The reproducibility of COVID-19 data analysis: paradoxes, pitfalls, and future challenges

Clelia Di Serio; Antonio Malgaroli; Paolo Ferrari; Ron S Kenett

doi:10.1093/pnasnexus/pgac125

The reproducibility of COVID-19 data analysis: paradoxes, pitfalls, and future challenges

PNAS Nexus. 2022 Aug 23;1(3):pgac125. doi: 10.1093/pnasnexus/pgac125. eCollection 2022 Jul.

Authors

Clelia Di Serio^{1

2

3}, Antonio Malgaroli¹, Paolo Ferrari^{3

4

5}, Ron S Kenett^{6

7}

Affiliations

¹ Vita-Salute San Raffaele University, UniSR, Milan, Italy.
² University Centre of Statistics in the Biomedical Sciences CUSSB, UniSR, Milan, Italy.
³ Biomedical Faculty, Università della Svizzera Italiana, Lugano, Switzerland.
⁴ Ente Ospedaliero Cantonale, Lugano, Switzerland.
⁵ Clinical School, University of New South Wales, Sydney, Australia.
⁶ KPA,Samuel Neaman Institute, Technion, Haifa, Israel.
⁷ University of Turin, Turin, Italy.

Abstract

In the midst of the COVID-19 experience, we learned an important scientific lesson: knowledge acquisition and information quality in medicine depends more on "data quality" rather than "data quantity." The large number of COVID-19 reports, published in a very short time, demonstrated that the most advanced statistical and computational tools cannot properly overcome the poor quality of acquired data.

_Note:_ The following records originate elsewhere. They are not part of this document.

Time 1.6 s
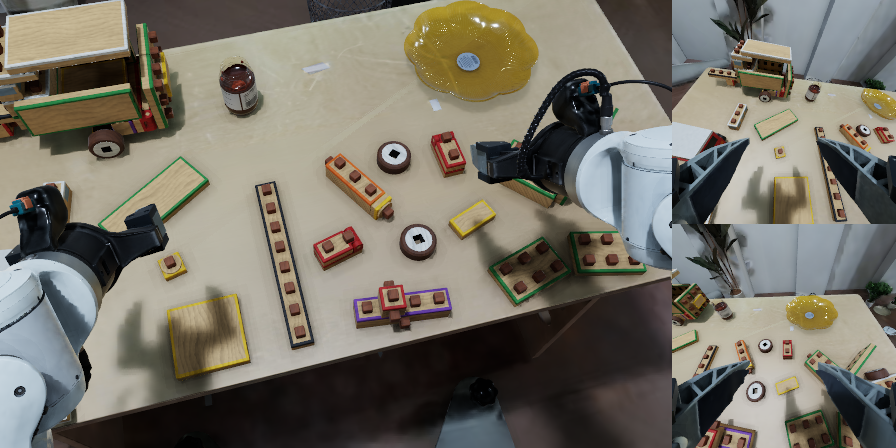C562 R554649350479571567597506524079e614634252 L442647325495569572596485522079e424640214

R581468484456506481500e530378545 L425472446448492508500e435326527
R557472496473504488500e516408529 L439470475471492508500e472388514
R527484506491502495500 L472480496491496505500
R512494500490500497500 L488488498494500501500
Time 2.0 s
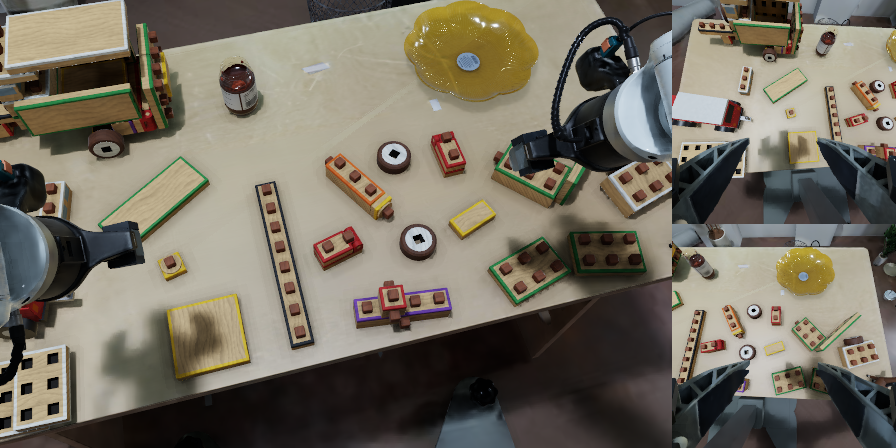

The main evidence for this observation comes from the poor reproducibility of results. Indeed, understanding the data generation process is fundamental when investigating scientific questions such as prevalence, immunity, transmissibility, and susceptibility. Most of COVID-19 studies are case reports based on "non probability" sampling and do not adhere to the general principles of controlled experimental designs. Such collected data suffers from many limitations when used to derive clinical conclusions. These include confounding factors, measurement errors and bias selection effects. Each of these elements represents a source of uncertainty, which is often ignored or assumed to provide an unbiased random contribution. Inference retrieved from large data in medicine is also affected by data protection policies that, while protecting patients' privacy, are likely to reduce consistently usefulness of big data in achieving fundamental goals such as effective and efficient data-integration. This limits the degree of generalizability of scientific studies and leads to paradoxical and conflicting conclusions. We provide such examples from assessing the role of risks factors. In conclusion, new paradigms and new designs schemes are needed in order to reach inferential conclusions that are meaningful and informative when dealing with data collected during emergencies like COVID-19.